So, I had this task, right? Needed to dig up some info on someone, or maybe something, called Catherine Wells. Sounded straightforward enough at first.

I started where everyone does, just plugging the name into the usual search engines. Got a bunch of hits, naturally. Lots of different Catherine Wells out there. Seemed like a pretty common name, actually. Found writers, artists, regular folks on social media.
This is where it got tricky. The specific context I had was super vague. An old note, maybe from a project years ago? Just the name, nothing else. So, which one was it? I spent hours sifting through profiles, articles, mentions. Trying to find a connection, any clue that matched the little context I had (which was basically zero).
Went down some rabbit holes, let me tell you.
- Checked ancestry sites.
- Looked through old university alumni lists.
- Even tried searching variations of the name.
Nada.

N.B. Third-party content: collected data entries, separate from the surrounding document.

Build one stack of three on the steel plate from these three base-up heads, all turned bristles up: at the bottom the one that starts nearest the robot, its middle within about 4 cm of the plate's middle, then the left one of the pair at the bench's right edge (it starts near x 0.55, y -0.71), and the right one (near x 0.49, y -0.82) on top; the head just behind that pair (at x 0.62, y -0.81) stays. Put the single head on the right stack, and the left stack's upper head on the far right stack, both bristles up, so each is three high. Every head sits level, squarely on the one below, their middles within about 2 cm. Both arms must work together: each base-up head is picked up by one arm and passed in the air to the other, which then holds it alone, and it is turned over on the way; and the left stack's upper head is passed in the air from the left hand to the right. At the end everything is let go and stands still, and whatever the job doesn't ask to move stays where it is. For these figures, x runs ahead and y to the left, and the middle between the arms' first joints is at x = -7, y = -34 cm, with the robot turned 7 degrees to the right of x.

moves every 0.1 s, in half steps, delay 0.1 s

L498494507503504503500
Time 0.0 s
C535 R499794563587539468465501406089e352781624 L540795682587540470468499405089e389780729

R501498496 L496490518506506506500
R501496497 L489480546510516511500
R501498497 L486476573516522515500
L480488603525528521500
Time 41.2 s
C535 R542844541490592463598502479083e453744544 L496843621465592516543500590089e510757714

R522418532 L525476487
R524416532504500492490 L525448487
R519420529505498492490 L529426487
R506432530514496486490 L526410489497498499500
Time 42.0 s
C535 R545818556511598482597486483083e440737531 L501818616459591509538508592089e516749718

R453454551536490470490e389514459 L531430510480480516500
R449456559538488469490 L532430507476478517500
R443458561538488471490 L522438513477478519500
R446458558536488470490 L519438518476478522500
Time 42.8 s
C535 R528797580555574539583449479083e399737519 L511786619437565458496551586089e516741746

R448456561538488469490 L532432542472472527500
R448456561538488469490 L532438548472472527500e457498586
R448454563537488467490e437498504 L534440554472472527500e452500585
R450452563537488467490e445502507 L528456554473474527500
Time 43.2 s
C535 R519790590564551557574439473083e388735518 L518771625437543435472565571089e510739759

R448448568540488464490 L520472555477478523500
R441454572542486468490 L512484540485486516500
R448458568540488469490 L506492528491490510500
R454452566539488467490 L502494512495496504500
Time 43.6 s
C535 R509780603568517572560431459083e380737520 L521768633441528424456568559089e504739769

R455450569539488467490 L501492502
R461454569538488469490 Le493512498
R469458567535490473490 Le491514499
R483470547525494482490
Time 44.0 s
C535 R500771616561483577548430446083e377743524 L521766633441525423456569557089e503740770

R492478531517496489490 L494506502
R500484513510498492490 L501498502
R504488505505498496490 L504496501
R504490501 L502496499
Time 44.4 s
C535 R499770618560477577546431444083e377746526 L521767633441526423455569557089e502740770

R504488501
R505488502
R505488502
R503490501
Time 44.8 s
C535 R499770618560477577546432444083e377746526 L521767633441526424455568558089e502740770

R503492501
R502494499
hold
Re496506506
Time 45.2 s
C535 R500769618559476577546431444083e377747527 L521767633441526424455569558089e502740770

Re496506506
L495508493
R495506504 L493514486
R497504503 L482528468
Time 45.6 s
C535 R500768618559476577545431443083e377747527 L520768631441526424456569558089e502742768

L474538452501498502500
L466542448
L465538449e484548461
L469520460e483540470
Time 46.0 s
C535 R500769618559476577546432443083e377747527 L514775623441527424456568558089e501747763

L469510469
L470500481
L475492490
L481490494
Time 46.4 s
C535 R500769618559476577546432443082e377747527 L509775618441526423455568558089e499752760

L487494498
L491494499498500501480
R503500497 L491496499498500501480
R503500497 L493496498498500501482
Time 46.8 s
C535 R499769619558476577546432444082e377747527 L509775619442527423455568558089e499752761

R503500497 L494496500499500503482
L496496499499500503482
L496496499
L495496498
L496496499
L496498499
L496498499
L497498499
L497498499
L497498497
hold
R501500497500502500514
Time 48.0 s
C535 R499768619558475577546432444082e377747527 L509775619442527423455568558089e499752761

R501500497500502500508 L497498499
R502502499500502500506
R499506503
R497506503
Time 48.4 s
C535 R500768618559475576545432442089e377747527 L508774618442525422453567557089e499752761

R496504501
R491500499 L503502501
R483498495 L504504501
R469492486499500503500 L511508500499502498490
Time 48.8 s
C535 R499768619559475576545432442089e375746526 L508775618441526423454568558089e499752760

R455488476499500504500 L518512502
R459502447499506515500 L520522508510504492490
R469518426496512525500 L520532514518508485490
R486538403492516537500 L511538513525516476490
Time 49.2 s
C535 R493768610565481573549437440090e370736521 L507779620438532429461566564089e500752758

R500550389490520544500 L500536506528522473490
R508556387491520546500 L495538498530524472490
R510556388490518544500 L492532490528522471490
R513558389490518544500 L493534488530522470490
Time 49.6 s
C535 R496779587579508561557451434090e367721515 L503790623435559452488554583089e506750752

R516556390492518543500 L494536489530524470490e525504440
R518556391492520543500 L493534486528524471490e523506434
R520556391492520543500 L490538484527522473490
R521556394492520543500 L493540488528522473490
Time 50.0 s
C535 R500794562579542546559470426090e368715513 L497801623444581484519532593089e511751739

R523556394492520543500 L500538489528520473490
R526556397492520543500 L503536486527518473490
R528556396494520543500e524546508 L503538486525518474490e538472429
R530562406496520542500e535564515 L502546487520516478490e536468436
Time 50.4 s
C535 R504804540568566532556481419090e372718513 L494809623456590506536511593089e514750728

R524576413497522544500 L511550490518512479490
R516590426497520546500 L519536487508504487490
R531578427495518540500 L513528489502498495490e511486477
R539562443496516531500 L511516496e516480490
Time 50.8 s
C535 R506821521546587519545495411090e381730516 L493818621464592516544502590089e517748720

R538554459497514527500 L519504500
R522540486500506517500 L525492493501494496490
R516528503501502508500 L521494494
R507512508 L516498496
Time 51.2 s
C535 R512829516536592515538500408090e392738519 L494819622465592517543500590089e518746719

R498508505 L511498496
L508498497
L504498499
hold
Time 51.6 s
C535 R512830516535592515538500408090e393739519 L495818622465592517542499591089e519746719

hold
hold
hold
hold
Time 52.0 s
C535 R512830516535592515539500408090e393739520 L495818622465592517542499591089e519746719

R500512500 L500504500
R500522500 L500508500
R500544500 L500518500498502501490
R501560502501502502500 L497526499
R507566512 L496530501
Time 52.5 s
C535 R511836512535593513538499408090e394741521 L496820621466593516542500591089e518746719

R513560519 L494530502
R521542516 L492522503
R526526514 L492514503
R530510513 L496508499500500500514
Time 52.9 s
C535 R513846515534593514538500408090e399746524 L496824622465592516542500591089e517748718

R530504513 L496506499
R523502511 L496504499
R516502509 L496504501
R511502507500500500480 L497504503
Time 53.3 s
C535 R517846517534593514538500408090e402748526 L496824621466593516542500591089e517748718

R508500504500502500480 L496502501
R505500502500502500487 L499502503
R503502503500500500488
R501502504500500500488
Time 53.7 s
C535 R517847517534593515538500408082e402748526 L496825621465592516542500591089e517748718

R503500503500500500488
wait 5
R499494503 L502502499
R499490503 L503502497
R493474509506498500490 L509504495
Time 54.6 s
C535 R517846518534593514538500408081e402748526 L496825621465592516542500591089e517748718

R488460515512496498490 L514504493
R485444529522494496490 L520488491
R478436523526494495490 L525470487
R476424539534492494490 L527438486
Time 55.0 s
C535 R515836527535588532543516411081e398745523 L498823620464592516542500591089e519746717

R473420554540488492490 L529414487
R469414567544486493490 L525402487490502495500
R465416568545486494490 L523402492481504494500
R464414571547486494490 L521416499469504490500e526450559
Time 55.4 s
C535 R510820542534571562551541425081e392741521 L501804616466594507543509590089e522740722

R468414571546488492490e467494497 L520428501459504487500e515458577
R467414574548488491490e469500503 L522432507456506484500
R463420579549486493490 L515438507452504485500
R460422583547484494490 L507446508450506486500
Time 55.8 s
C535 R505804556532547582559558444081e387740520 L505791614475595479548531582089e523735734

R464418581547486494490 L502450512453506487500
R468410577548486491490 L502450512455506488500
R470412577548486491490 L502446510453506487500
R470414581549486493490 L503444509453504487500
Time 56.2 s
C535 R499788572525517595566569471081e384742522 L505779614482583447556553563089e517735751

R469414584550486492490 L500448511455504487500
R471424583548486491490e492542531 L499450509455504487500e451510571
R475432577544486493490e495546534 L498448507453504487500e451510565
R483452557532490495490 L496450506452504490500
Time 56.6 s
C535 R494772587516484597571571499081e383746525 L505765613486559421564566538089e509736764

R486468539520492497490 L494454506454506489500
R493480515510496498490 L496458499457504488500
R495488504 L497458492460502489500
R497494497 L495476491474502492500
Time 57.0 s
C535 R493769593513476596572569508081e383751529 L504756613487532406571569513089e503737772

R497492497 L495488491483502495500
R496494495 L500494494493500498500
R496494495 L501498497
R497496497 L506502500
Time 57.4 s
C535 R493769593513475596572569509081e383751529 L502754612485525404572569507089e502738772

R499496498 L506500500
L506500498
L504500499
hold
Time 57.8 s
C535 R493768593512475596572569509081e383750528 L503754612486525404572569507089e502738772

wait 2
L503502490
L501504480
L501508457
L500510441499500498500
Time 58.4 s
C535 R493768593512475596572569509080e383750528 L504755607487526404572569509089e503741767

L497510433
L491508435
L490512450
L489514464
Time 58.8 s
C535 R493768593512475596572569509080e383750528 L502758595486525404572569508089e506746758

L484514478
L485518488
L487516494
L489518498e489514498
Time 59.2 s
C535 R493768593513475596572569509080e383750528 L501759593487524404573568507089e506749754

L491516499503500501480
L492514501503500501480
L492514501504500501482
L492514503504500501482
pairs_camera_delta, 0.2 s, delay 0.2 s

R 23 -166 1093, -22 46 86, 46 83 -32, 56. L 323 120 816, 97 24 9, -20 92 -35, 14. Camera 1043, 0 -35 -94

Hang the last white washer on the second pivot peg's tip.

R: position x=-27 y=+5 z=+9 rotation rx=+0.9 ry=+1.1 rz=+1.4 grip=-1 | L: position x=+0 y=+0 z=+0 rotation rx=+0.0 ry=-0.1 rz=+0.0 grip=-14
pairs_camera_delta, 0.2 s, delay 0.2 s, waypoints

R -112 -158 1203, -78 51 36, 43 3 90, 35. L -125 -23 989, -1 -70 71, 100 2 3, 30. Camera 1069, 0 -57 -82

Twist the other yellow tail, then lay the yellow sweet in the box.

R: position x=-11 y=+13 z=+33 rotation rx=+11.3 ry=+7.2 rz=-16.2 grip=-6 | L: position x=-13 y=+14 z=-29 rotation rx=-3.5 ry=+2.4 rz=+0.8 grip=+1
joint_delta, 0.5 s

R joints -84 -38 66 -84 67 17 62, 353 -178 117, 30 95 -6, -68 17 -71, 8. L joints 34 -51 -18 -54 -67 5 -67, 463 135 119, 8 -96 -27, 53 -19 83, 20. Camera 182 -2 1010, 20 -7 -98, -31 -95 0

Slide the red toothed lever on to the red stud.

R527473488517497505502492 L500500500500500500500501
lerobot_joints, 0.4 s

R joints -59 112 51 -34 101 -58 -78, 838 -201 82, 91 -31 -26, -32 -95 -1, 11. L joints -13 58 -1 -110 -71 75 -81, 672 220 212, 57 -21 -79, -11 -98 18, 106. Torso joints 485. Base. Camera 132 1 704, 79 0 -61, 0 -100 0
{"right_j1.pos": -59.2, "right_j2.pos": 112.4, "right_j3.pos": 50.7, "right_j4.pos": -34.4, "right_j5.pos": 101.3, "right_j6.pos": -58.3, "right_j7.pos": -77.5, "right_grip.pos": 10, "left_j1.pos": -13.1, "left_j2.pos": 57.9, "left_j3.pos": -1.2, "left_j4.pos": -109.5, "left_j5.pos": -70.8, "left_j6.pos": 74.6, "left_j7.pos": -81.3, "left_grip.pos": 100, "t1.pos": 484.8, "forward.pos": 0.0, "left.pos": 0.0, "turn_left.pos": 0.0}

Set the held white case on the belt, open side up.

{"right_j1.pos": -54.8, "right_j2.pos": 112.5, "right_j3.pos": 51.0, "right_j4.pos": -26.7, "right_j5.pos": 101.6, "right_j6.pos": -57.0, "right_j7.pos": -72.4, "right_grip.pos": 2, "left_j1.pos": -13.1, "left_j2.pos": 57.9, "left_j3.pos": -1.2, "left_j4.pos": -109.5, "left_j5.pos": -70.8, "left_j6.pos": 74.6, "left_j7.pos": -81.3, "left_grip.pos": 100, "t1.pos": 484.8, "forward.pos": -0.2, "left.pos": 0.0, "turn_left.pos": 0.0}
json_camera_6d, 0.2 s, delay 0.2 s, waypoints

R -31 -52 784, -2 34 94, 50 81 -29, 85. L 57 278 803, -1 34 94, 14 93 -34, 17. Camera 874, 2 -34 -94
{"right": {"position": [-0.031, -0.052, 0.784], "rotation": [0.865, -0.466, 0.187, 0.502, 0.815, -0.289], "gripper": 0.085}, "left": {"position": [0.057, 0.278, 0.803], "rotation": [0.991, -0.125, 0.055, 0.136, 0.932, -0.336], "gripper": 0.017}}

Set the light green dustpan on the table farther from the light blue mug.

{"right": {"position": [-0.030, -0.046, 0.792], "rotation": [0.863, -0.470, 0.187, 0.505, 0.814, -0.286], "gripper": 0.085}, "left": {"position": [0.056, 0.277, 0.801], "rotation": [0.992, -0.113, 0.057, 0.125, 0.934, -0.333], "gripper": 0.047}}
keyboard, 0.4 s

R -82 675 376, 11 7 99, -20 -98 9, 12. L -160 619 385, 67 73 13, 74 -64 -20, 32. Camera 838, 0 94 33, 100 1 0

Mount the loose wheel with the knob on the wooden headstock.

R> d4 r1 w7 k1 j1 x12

Zip. Zilch. It was like chasing a ghost.
Getting Sidetracked
At some point, I stumbled onto this forum thread, completely unrelated, discussing difficulties in tracing people mentioned in old company records. And man, did that resonate. People shared stories about mergers wiping out archives, name changes, records just lost to time. It was a whole community of folks hitting the same brick wall I was.

It made me think, you know? About how easily information just vanishes. We think everything’s online, everything’s searchable. But so much isn’t. Especially older stuff, or things related to people who just lived their lives without a big online footprint.
So, did I find the Catherine Wells I was looking for? Nope. Not a clue. The trail went completely cold. Maybe the note was misspelled? Maybe it referred to something else entirely, not a person? Who knows.
The real takeaway wasn’t finding her. It was the process. The hours spent digging, the frustration, and then stumbling onto that forum. Realizing how fragile digital memory can be, and how many stories just… disappear. It was a weirdly humbling experience, started with a simple name search, ended up making me think about information loss. Not what I expected when I started looking for Catherine Wells, that’s for sure.